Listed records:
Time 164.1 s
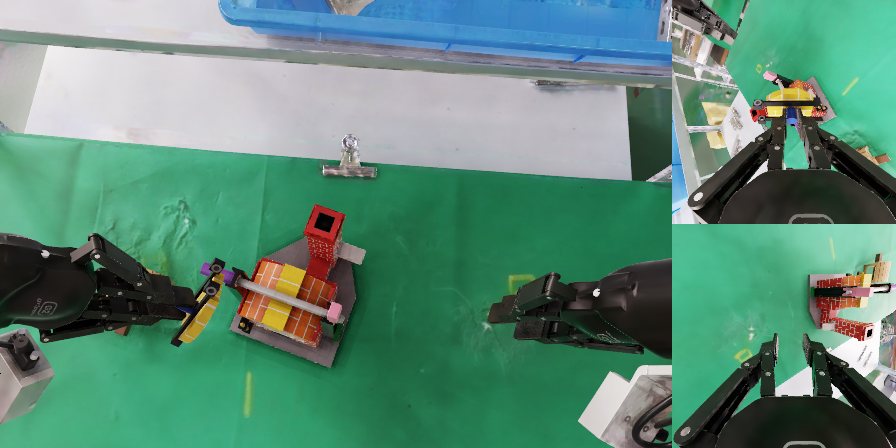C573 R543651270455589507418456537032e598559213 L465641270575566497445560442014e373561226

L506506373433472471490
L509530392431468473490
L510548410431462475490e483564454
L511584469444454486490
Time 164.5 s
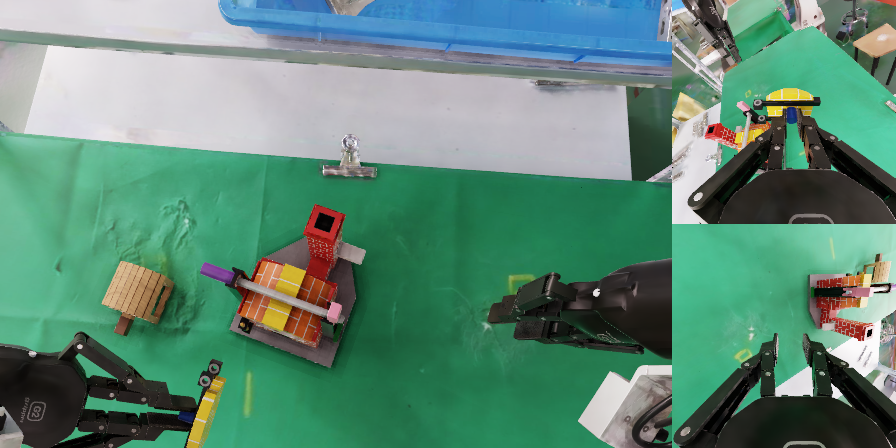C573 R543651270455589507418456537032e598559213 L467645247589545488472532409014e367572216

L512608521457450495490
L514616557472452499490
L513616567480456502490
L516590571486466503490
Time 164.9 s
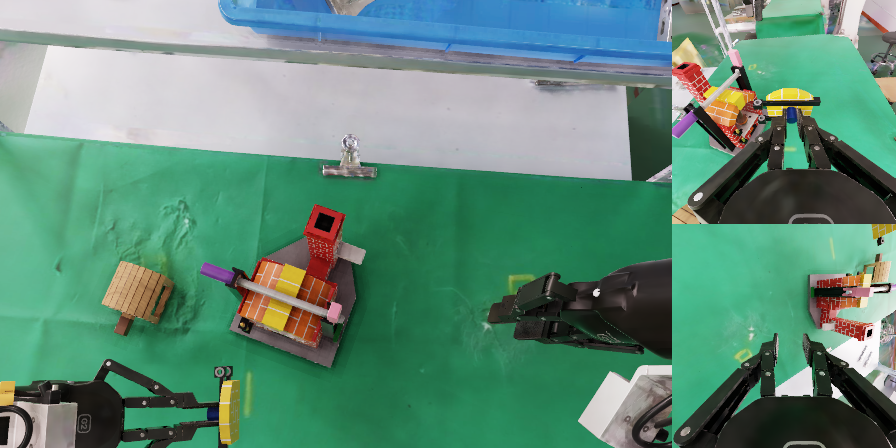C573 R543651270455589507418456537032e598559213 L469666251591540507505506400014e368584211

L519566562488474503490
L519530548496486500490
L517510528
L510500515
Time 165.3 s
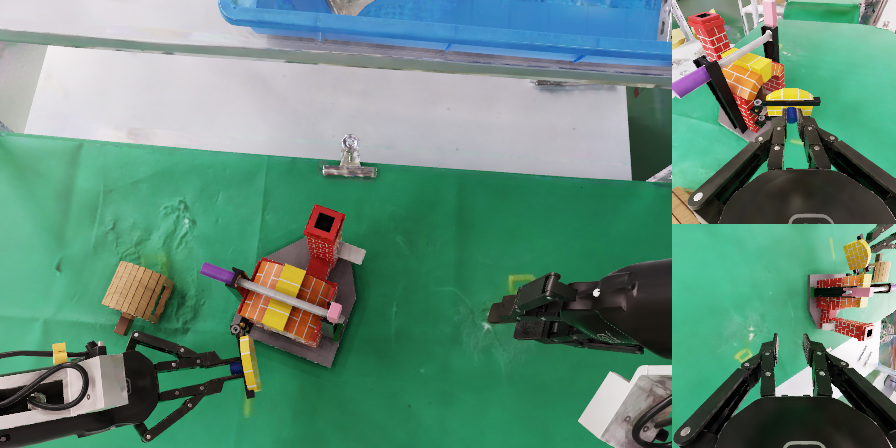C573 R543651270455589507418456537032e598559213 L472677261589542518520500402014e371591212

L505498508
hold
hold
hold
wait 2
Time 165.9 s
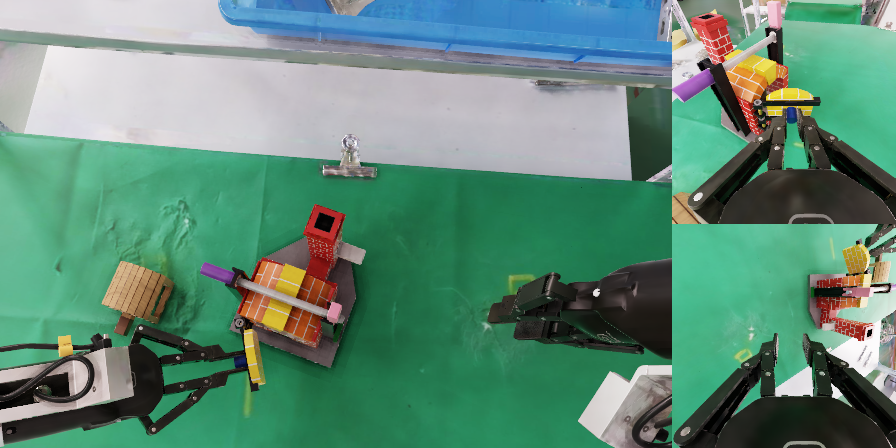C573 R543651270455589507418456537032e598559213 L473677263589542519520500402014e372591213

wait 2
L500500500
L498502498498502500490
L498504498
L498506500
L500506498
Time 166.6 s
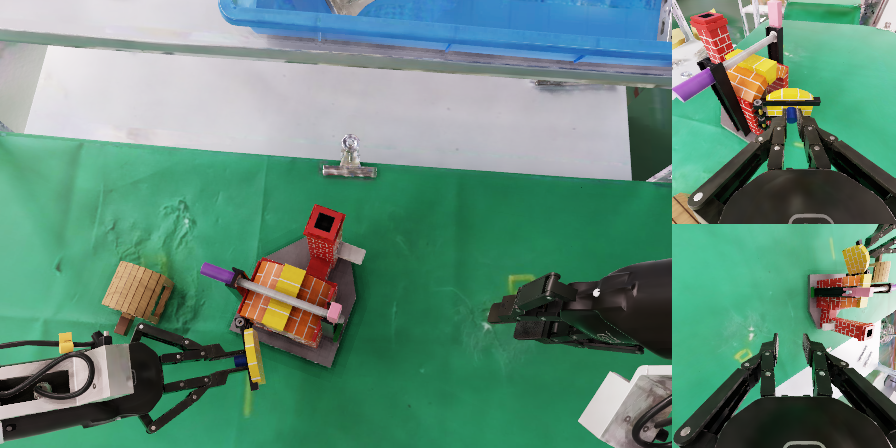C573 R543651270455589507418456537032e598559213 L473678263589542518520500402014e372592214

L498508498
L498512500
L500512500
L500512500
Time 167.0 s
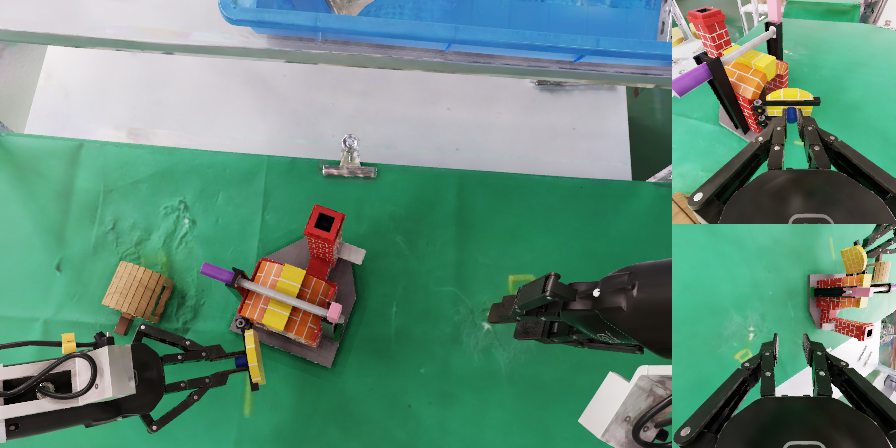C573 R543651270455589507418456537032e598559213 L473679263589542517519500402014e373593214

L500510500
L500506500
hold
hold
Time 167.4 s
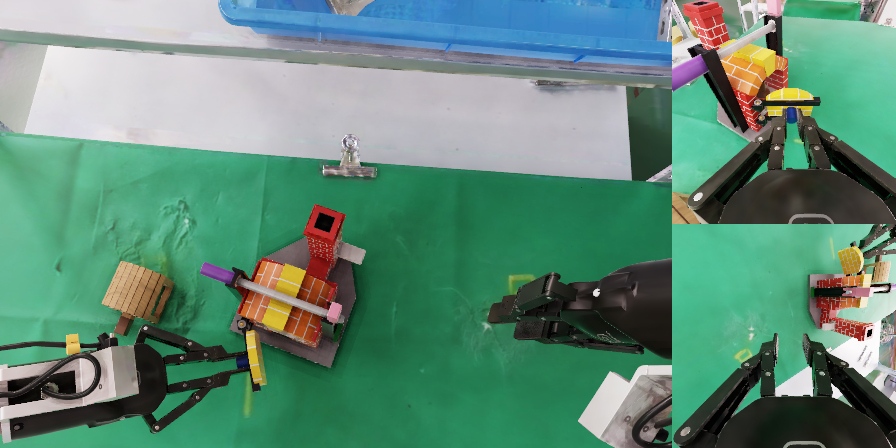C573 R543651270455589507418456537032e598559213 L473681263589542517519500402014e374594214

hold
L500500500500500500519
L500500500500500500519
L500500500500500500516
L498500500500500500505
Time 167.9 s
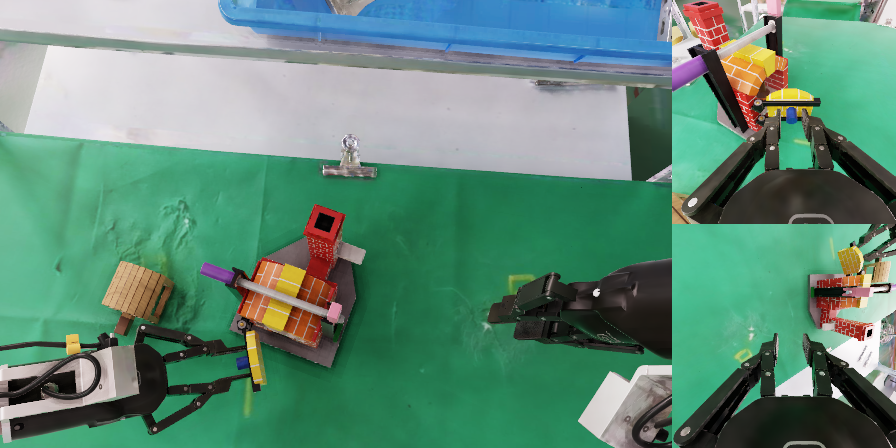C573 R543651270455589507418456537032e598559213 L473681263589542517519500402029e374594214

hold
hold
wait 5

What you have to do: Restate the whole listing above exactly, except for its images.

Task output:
Time 164.1 s
C573 R543651270455589507418456537032e598559213 L465641270575566497445560442014e373561226

L506506373433472471490
L509530392431468473490
L510548410431462475490e483564454
L511584469444454486490
Time 164.5 s
C573 R543651270455589507418456537032e598559213 L467645247589545488472532409014e367572216

L512608521457450495490
L514616557472452499490
L513616567480456502490
L516590571486466503490
Time 164.9 s
C573 R543651270455589507418456537032e598559213 L469666251591540507505506400014e368584211

L519566562488474503490
L519530548496486500490
L517510528
L510500515
Time 165.3 s
C573 R543651270455589507418456537032e598559213 L472677261589542518520500402014e371591212

L505498508
hold
hold
hold
wait 2
Time 165.9 s
C573 R543651270455589507418456537032e598559213 L473677263589542519520500402014e372591213

wait 2
L500500500
L498502498498502500490
L498504498
L498506500
L500506498
Time 166.6 s
C573 R543651270455589507418456537032e598559213 L473678263589542518520500402014e372592214

L498508498
L498512500
L500512500
L500512500
Time 167.0 s
C573 R543651270455589507418456537032e598559213 L473679263589542517519500402014e373593214

L500510500
L500506500
hold
hold
Time 167.4 s
C573 R543651270455589507418456537032e598559213 L473681263589542517519500402014e374594214

hold
L500500500500500500519
L500500500500500500519
L500500500500500500516
L498500500500500500505
Time 167.9 s
C573 R543651270455589507418456537032e598559213 L473681263589542517519500402029e374594214

hold
hold
wait 5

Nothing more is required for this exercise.